At the same time, some experts note that for years the Gateses, who were married in Hawaii on New Year’s Day 1994, have each pursued their own interests within the foundation as well as their own separate investment funds. Since 2008, Bill Gates has had Gates Ventures. And, in 2015, Melinda Gates founded Pivotal Ventures, which focuses on helping women and families in the United States.
“In a sense, they’ve decoupled already,” Soskis said. “They have emerged as two distinct individuals with distinct approaches and focus areas already. And in some sense that might make the divorce easier in an institutional setting because they already have the distinct lines.”
One definite change, though, is that when Bill and Melinda Gates tackled an issue together as philanthropy’s ultimate power couple people naturally paid it significant attention. Especially in recent years, Soskis said, Melinda Gates’ impact on the foundation could be seen in its approach to education funding and gender equity issues.
“She’s done this not only behind closed doors but by being somebody who kind of tempers Bill Gates,” Soskis said. “It was actually a part of her public personality, her public identity and we all could see it sort of happening.”
A dominant player in development and global health, the foundation wields outsize influence as the largest private donor to the World Health Organization. That’s why recent comments from Bill Gates about protecting intellectual rights for coronavirus vaccine manufacturers upset some global health experts. Gates has come out against sharing the intellectual patents for the COVID-19 vaccines, arguing that the manufacturing process for the shots needs scrutiny. Some critics faulted his sentiments as favoring profits over supply.
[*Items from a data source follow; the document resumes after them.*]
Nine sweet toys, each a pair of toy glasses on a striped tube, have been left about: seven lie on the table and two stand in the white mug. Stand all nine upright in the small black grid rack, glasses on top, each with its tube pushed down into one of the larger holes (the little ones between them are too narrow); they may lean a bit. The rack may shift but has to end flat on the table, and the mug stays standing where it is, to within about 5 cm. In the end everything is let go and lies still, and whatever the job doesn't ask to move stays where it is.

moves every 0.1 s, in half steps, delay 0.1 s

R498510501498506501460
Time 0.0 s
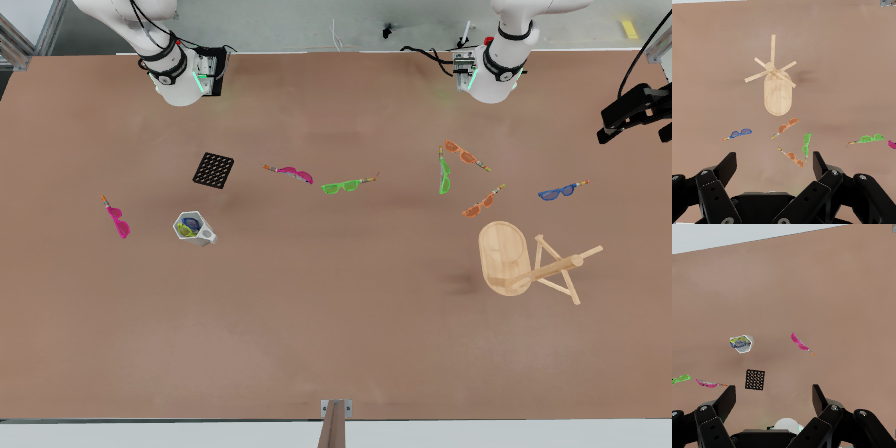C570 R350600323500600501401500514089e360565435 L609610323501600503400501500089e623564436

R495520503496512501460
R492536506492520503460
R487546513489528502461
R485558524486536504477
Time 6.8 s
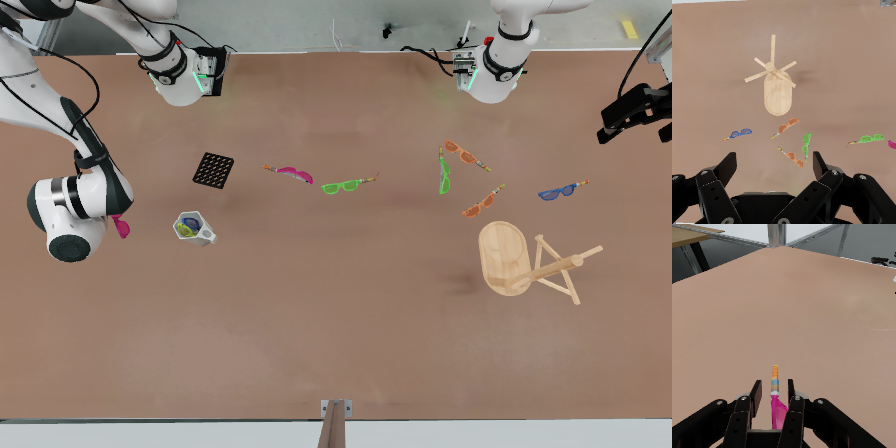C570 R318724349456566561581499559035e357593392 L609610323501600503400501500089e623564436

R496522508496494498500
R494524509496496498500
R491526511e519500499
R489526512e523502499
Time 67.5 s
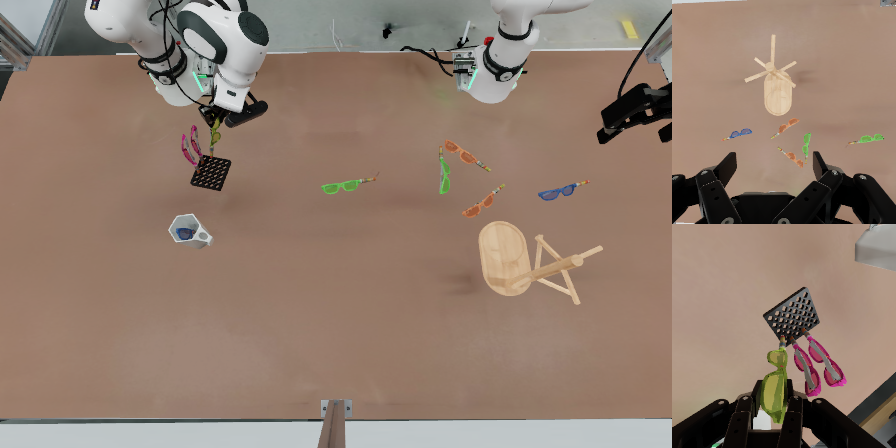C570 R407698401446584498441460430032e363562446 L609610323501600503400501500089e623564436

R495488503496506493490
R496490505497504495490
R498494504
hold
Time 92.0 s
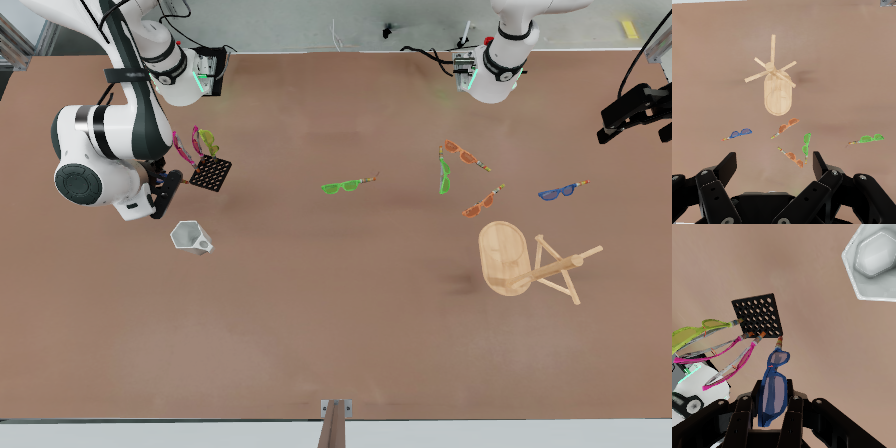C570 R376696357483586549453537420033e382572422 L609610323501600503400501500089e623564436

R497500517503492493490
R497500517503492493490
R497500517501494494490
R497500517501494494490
“It was a crushing disappointment to hear that,” said Lawrence O. Gostin, a professor of global health law at Georgetown University. “It’s not just a side issue; it’s the most consequential issue facing the world today.”
Because the foundation has been a long-established entity with a large professional staff, experts say any changes that might happen because of the divorce would likely be incremental and happen over an extended period.
A shakeup, McGoey argues, could even be beneficial for a foundation that is managed by three trustees: the Gates and Buffett. She suggested that “having an organization so tightly run by a small group of people is not necessarily good for creating a diversity of ideas, and for ensuring that different ideological perspectives are widely represented.”
Though questions have circulated about how the divorce might affect the couple’s pledge to donate a majority of their wealth to the foundation, Susan Moss, a New York-based divorce attorney who has worked with high net-worth clients, says that shouldn’t be a concern.
With philanthropic commitments, Moss says, there’s usually a three-pronged test to determine how it’s going to play out in divorce proceedings.
“Both spouses need to know about it, both spouses need to agree and the commitment needs to have happened prior, and not on the heels of the divorce,” she said. “All three prongs have been met in this case.”
“The money that has been committed to the foundation will stay going to the foundation,” she added. It “likely will not be held up because there is so much evidence that each party knew, each party agreed and it’s not on the heels of a divorce.”